Kuryakin led him to the sofa and looked into his eyes for a moment, then looked away. "I remember the fight in the ocean. And an all too familiar hit in the head." He smirked and Solo responded in kind to the light-tone. Then Kuryakin's face grew extremely sober. "There was blackness for a moment -- like all the times. Then there was a blinding splash of light." His mouth quirked. "Not a light at the end of a tunnel as many see, but an all consuming light. My continual striving to be different," he quipped and glanced at Solo, who offered a slight, responding grin.

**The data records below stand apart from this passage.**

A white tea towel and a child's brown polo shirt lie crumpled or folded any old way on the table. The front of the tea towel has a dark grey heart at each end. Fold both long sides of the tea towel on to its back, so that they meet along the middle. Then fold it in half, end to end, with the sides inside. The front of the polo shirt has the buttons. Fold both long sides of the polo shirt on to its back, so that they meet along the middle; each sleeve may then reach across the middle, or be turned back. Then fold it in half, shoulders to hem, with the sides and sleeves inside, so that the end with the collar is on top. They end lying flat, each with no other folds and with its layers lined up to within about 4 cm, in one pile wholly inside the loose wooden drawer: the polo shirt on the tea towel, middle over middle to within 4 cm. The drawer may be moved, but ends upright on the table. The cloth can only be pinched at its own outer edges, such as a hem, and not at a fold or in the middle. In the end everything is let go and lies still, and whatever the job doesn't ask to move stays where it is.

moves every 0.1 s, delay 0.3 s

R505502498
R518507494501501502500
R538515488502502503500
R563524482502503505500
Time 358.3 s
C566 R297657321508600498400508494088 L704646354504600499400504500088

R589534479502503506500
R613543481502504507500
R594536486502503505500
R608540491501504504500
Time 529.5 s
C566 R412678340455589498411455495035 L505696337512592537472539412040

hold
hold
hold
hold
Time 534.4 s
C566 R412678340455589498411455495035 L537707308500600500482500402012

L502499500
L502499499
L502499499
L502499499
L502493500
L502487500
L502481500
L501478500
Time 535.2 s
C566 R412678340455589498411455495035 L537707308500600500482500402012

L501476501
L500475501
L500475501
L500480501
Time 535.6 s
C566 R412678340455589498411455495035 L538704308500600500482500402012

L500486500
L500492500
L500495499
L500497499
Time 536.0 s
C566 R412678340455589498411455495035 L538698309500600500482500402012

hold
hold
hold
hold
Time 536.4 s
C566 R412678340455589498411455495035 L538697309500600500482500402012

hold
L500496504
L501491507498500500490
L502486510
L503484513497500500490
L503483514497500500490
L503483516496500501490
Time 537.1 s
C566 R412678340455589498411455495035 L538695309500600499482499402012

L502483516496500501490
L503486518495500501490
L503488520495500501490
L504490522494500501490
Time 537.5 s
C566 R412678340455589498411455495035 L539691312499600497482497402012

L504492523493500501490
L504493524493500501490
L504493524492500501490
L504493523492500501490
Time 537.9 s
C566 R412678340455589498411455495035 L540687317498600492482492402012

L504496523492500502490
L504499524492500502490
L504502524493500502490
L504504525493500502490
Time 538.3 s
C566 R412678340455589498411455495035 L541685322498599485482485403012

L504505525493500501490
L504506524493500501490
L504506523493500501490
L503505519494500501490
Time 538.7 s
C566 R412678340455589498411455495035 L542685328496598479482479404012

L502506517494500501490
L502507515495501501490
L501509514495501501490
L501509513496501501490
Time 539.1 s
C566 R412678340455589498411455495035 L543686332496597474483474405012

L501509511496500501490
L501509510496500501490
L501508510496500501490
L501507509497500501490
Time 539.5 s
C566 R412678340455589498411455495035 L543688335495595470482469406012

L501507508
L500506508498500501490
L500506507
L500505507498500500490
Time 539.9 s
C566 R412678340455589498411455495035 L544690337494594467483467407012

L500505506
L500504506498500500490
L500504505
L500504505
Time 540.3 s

His voice was calm, even, introspective. Napoleon marveled at the composure and renewed his admiration for this incredible man who had become so important to him -- the center of his life.

"Soon the light fragmented into a scene," Illya continued softly, staring across the room, focused on nothing. "I was standing there on the beach -- an empty beach -- no houses, no people, just me and the sand and the sea. I faced the ocean and noted how thin a line there was between the blue ocean and the horizon of the blue sky. To my right was an intense light, but not just light -- warmth and -- and love."

His voice wavered and Napoleon couldn't turn away from the face. He thought Illya was going to cry, and he couldn't make himself turn away and give his friend some privacy. Men hated to cry publicly -- even in the presence of one other person. Most hated to cry even if alone. Tears burned in his own eyes from the emotion he could tangibly, sympathetically, feel from Kuryakin.

"To my left there was another light. From there also I could feel safety and comfort. And love." He gulped in a breath. "And something else." Another big breath. "I heard -- I felt -- a familiar voice. You were pleading, begging me to return." Tears spilled onto his face. "I turned to the left and came home." The bright blue eyes turned to him. "Thank you for saving my life. More than that, for calling me home."

Choked with his own emotions, Napoleon could not respond with anything but holding onto Illya's arm. Wordlessly he nodded, knowing his friend understood everything he could not say. The light at the end of the tunnel in his life was alive and well and he hoped Illya would stay that way for a very long time.